The woman pauses, at eye-level with his unnatural pecs. “Um. I can’t—”
My dad is shoving one of the little lead balls down the hexagonal shaft of the pistol with a pencil. I can tell he’s concentrating because he sticks the tip of his tongue out when he does it, like a big kid.
“If this checks out, I’ll give you what you asked for them—two thousand dollars. If either on
e of them fires, I’ll only pay you what they’re worth as mantle decorations. Five hundred.” My dad jabs a gunpowder-blackened thumb at me. “But the boy gets the final word.”
Goddamn it. I do not want to be involved in this.
The lady stops protesting. I can’t tell if it’s the money or the mesmerizing effect of Bert’s pecs. Bert twitches the right one up, as if he caught us looking at his reflection in the glass. He winks at me.
“All right,” she relents.
My dad grins, aims the gun upstairs, and moves his finger to the trigger.
“Jesus Christ!” I blurt.
Bert and I both reach for the gun as he pulls the trigger. Nothing happens.
Sweat prickles on my brow. My fingers are wrapped in Bert’s reptilian ones. Bert and Dad yell at each other.
“Pops and Uncle Sid are upstairs!” I shout. “Are you crazy?”
Bert growls at him. “What the fuck, man? You’d blow out our hearing, shooting that thing in here—if it didn’t explode in your hand first!”
My dad shrugs. “Nah. Pops is sleeping in the back room, and Sid’s smoking out in the alley.” He sets the gun down on the scarred glass with a clunk. “Stick your fingers in your ears next time.”
I wipe my sweaty hands off and press them to the counter.
The woman is shaking. She’s now beginning to get an inkling of the crazy.

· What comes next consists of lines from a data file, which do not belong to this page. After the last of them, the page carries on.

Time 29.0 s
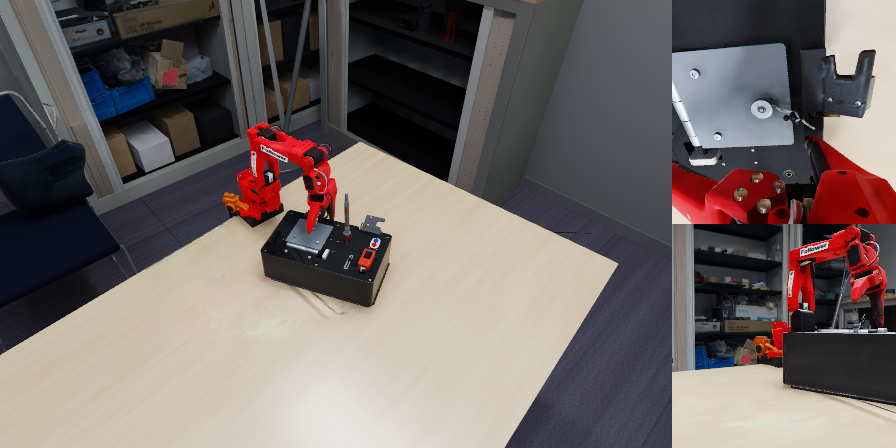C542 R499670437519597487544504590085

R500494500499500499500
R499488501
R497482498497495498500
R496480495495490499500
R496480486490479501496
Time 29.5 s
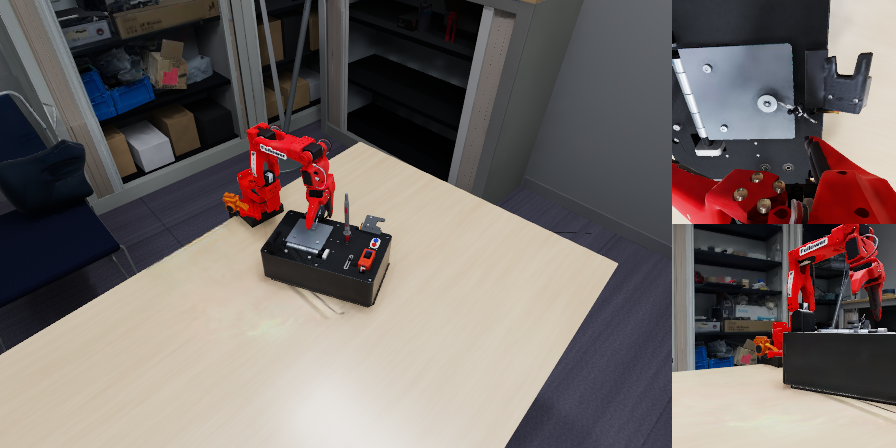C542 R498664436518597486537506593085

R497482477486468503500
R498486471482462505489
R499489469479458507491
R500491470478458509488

My dad loads the second pistol with gunpowder and a lead ball. He aims it at a framed poster of Al Pacino in The Godfather Part II that hangs over a trophy of a stuffed moose.
“Dad...” I begin.
“The moose is too pretty to shoot,” he says. “Al is another story.”
I cram my fingers into my ears, sweat squishing. My pulse hammers.
He squeezes the trigger. The hammer hits the strike plate.
Again, nothing happens. Al Pacino has not been torn from his red, white, and black poster.
I pull my fingers out of my ears.
The lady sticks out her hand. “Two thousand bucks, mister. Cash money.”
My old man shakes his head. “The boy decides if they’re real. That was the deal.” With one hand wrapped around the barrel, he offers me the gun.